Горнист Тирсо Агилар, вытаращив глаза от удивления, всю ночь только и делал, что пялился, как завороженный, на развратно извивавшихся и изъяснявшихся «таких милых и дружелюбных» барышень и, покоренный их льстивым вниманием, сорил деньгами, что твой шейх, угощая выпивкой и дорогими сигаретами каждую улыбнувшуюся ему шлюшку. В упоении он признался коллегам, что впервые попал в «малопристойный дом», и все воззрились на него с недоверием, один лишь старый барабанщик пожал плечами и сказал, что и мертвецы кирпичами срут, и не такое бывает.
После четырех лет бездетного брака жена Тирсо Агилара взяла ноги в руки и бросила его ради лагерного сторожа. Тому разрыву едва минуло три недели. Не в силах больше выносить пересуды кумушек и насмешливые взгляды соседей — «так в довершение всего голубки еще и поселились на той же улице, через четыре дома от меня», — Тирсо Агилар воспользовался объявлением о наборе в оркестр, чтобы попросить расчет и сняться с места, прихватив только горн и чемоданчик с бельем. Раньше он никогда не играл в оркестре и не поднимался на сцену. Хоть на прииске Анита он и упражнялся в игре каждый вечер после работы, публика вызывала в нем панический ужас. Даже на весенних гуляниях он ни разу не отважился выступить.

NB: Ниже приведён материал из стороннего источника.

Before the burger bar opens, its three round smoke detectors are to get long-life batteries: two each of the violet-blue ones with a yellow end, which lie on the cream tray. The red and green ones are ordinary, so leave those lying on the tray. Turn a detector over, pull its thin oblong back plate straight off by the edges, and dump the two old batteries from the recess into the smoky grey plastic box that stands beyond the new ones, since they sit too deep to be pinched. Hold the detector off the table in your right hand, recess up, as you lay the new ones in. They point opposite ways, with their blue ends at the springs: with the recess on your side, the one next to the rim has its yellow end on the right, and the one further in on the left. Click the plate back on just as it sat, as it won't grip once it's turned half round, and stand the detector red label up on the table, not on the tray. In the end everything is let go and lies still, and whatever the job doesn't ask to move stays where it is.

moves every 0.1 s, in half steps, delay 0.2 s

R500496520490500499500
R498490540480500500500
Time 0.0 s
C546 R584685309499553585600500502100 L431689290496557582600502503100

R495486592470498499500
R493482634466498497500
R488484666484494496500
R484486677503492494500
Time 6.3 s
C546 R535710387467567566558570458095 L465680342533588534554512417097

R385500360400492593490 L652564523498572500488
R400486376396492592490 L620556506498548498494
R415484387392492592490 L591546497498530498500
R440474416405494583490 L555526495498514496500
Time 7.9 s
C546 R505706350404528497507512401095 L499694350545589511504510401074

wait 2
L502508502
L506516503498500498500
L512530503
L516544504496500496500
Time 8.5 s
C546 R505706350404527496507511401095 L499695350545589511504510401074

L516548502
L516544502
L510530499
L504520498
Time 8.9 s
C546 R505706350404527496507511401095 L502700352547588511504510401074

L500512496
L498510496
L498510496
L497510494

Недавно, словно по наитию, он сшил концертный костюм — «с пиджачком, с блестками, все как надо» — и поклялся себе выйти на сцену, как только представится случай.

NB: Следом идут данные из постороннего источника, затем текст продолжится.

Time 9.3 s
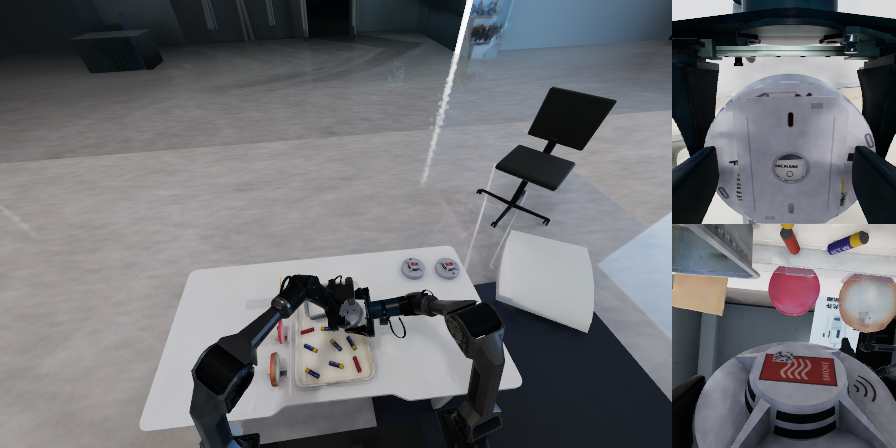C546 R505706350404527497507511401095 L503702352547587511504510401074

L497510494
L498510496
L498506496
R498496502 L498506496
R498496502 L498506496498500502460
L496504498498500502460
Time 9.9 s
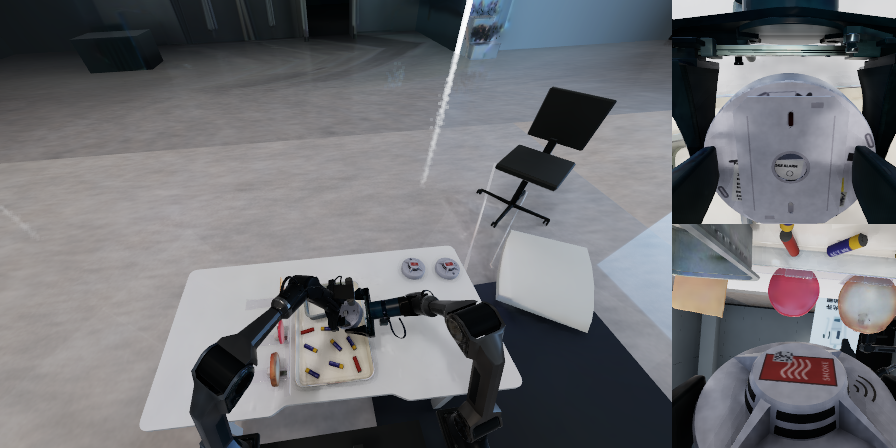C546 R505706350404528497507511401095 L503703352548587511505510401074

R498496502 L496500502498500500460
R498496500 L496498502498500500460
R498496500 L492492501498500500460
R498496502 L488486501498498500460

Что касается старого барабанщика, то про него в ту ночь стало известно, что его заплесневелые зубы и резкий табачный смрад происходят не от курения, а от кое-чего похуже: он брал сигарету, разворачивал, высыпал табак на ладонь, отправлял в рот и медленно пережевывал, как листья коки. За вечер ветеран съел полпачки «Фарос». Он не только сыпал старинными поговорками и пословицами, небрежно, иногда вовсе не к месту, уснащая ими речь, но и принимался под воздействием выпивки откровенничать и даже рассказал о некоторых бравых подвигах своих славных солдатских деньков. Оказалось, что он даже побалагурить не дурак, хотя сам никогда не смеется. Он, к примеру, напугал горниста, не сводившего глаз с проституток, сказав ему, чтобы не перестарался, а то такие бабы не любят, когда на них вылупится какой-то хиляк, как на новые ворота. «С этой лимитой построже надо, на…», — поучал он его.

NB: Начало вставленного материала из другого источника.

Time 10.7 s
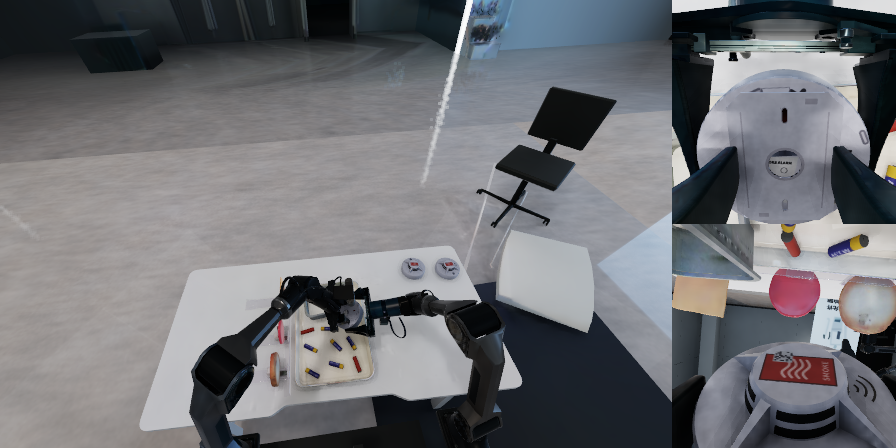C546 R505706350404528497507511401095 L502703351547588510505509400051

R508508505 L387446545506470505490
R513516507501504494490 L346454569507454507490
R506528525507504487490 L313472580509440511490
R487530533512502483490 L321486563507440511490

Бельо Сандалио же в ту первую ночь как-то хандрил. Он сидел, поставив локти на стойку, и почти не участвовал в веселой беседе. Из головы не шла Дама за Фортепиано. Он не верит в переселение душ, но, если так и не вспомнит, где и при каких обстоятельствах раньше видел эту цыпочку, придется допустить безумную мысль, что они встречались в одной из предыдущих жизней. В каком-то треклятом месте в какое- то треклятое время он с ней виделся — в этом он так же уверен, как в том, что он лучший трубач в мире.